Depuis le 1er janvier 2010, le nombre de postes de magistrats a été réduit d'une unité. Malgré cette situation, qui n'autorise aucune vacance de poste, les résultats paraissent très satisfaisants, grâce à la réorganisation des méthodes de travail.

Toutefois, le maintien de ces bons résultats passe à plus longue échéance par la création au sein du tribunal d'une véritable fonction d'aide à la décision, particulièrement utile en raison de la complexité du droit applicable. Ce recrutement d'un fonctionnaire de catégorie A, qui peut être trouvé localement, devrait aller de pair avec la réorganisation du greffe.

Vacant depuis septembre 2008, le poste d'assistant de justice n'était, au 31 décembre 2009, toujours pas pourvu et ce, malgré les recherches entreprises.

A cet égard, les magistrats du tribunal administratif font la même observation que les magistrats de l'ordre judiciaire : il apparaît très difficile de recruter des étudiants de niveau Bac +4, l'université de Nouvelle-Calédonie n'offrant qu'une formation de niveau licence. En outre, lorsqu'un assistant de justice peut être recruté, il se révèle difficile de le garder en fonctions, en raison de la faible rémunération proposée, eu égard au coût de la vie en Nouvelle-Calédonie.
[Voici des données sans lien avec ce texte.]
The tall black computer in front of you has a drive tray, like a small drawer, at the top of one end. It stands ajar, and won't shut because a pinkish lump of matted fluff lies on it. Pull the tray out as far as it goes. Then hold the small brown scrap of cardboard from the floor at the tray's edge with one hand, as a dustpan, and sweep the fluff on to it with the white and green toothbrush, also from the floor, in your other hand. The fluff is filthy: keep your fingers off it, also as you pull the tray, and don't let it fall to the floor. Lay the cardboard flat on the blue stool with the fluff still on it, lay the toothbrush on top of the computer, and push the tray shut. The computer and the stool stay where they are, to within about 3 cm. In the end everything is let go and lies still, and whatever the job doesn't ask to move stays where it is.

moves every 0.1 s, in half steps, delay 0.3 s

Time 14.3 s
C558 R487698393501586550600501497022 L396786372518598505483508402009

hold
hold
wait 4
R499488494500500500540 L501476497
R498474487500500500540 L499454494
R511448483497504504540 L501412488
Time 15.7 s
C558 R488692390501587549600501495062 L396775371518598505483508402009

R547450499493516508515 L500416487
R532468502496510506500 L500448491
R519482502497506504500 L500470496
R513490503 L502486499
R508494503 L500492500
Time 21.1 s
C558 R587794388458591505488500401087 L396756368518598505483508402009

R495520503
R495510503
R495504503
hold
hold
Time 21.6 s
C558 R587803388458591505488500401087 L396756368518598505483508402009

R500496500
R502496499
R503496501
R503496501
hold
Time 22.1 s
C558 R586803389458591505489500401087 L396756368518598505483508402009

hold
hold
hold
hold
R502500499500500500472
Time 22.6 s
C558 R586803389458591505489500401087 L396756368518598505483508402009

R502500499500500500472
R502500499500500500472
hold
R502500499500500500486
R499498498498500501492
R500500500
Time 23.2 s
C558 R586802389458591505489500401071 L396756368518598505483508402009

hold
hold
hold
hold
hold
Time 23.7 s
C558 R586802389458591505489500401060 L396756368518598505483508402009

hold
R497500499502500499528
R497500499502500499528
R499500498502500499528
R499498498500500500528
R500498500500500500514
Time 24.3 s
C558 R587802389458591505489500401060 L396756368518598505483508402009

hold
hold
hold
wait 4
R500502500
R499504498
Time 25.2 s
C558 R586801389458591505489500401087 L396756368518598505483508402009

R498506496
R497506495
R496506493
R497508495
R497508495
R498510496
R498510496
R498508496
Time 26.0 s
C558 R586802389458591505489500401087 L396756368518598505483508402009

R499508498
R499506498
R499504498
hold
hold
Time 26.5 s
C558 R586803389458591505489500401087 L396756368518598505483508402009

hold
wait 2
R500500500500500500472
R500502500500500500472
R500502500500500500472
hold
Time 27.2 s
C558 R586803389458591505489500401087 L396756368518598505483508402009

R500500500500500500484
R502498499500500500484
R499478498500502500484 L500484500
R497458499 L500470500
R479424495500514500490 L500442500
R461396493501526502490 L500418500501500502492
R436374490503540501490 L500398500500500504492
La juridiction comporte une seule chambre. En 2009, le tribunal a rendu en données nettes 467 décisions (pour 391 en 2008). Le tribunal a ainsi sorti nettement plus d'affaires qu'il n'en a rentrées, ce qui a permis de faire baisser le stock à un niveau historiquement faible de 117 dossiers au 31 décembre 2009. Le délai moyen constaté entre l'enregistrement et la notification de la décision est, hors procédure d'urgence, de 6 mois et 26 jours.

Au titre du « toilettage » du code de justice administrative, les magistrats du tribunal administratif estiment qu'une harmonisation du délai de notification de la clôture d'instruction, actuellement d'un mois en Nouvelle-Calédonie contre quinze jours en métropole, serait pertinente. Cette demande est d'autant plus d'actualité qu'en raison du bref délai de mise en état des affaires et du niveau très faible du stock, le tribunal travaille à flux tendus.

Le tribunal attend par ailleurs l'introduction dans le code de justice administrative d'une disposition lui permettant d'être compléter par un magistrat du tribunal administratif de Polynésie française. La solution actuelle38(*) à laquelle il devra être recouru de plus en plus souvent compte tenu de l'effectif minimal de 4 magistrats du tribunal, n'est pas satisfaisante.

Enfin, le tribunal administratif est associé à la constitution des fonds documentaires locaux, la mission « légicalédonie » (mise en ligne du droit local39(*)) qui résulte d'une initiative du gouvernement de Nouvelle-Calédonie. Il fournit ainsi la quasi-totalité de ses jugements, après avoir rendu anonymes les parties.


* 38 Article L. 224-1 du code de justice administrative prévoyant la seule possibilité d'être complété par un magistrat judiciaire.